Compounding changes a medicine or ingredients into a form that matches an individual prescription. A pharmacy might make a different strength, remove an inactive ingredient, create a liquid, or combine compatible ingredients when appropriate. The final product is made for the patient named in the prescription. Because the medicine is custom prepared, instructions and quality controls can differ from standard manufactured products.

When Are Compounded Medications Used?

Compounded medications can be used when a patient cannot tolerate an ingredient in a commercial product, needs a different dosage form, or needs a strength that is not commercially available. They can also be used when a medicine is temporarily unavailable or when a child or pet needs a more usable form. Compounding should be based on a legitimate medical need. It should not be used simply to copy an available FDA-approved drug without a valid reason.
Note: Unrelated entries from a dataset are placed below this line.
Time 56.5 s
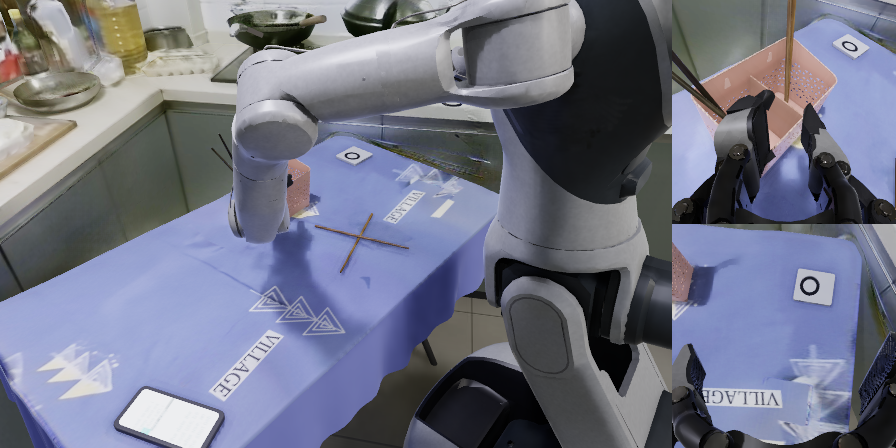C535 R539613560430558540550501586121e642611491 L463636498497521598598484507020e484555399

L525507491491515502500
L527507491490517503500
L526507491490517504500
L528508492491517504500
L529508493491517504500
Compounded Medication Vs FDA-Approved Drug

FDA-approved drugs go through FDA review for safety, effectiveness, quality, labeling, and manufacturing standards. Compounded medications do not go through that same approval process. This means the prescriber, pharmacist, and patient need to discuss why compounding is needed and what risks apply. A compounded medication can be useful, but it carries different quality and safety considerations.

Safety and Quality Concerns

Compounded medications can carry risks such as incorrect strength, contamination, dosing mistakes, or ingredient problems. Patients should use licensed pharmacies and avoid products from questionable online sellers. Ask the prescriber or pharmacist how to take the medicine, how to store it, and when to discard it. Report unexpected side effects, lack of response, allergic symptoms, or dosing confusion promptly.
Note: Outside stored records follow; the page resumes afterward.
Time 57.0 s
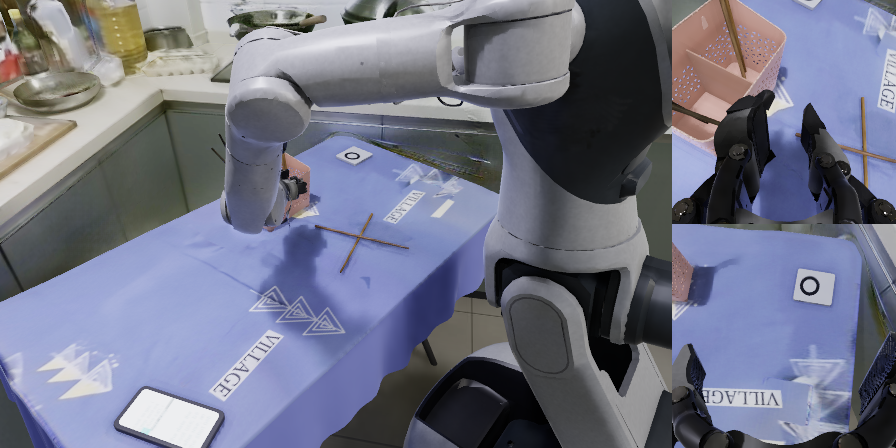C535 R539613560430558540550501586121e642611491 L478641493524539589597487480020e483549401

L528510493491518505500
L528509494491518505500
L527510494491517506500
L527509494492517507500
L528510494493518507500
FAQs About Compounded Medications

Are Compounded Medications FDA-Approved?

No, compounded medications are not FDA-approved. The FDA does not verify their safety, effectiveness, or quality before they are given to patients.

Why Would Someone Need a Compounded Medication?

A patient might need one because of an allergy, swallowing problem, unavailable strength, or need for a different dosage form. The reason should be tied to a specific medical need.

Is a Compounded Medication the Same as a Generic?

No, a generic drug is FDA-approved and compared with a reference drug. A compounded medication is custom made and does not go through the same FDA approval process.

Can Compounded Medications Have Side Effects?

Yes, compounded medications can cause side effects, allergic reactions, or dosing problems. Contact the prescriber or pharmacist if symptoms are unexpected or concerning.

Reference

Compounding and the FDA: Questions and Answers. U.S. Food & Drug Administration. https://www.fda.gov/drugs/human-drug-compounding/compounding-and-fda-questions-and-answers. Date Accessed June 3, 2026.

Understanding the Risks of Compounded Drugs. U.S. Food & Drug Administration. https://www.fda.gov/drugs/human-drug-compounding/understanding-risks-compounded-drugs. Date Accessed June 3, 2026.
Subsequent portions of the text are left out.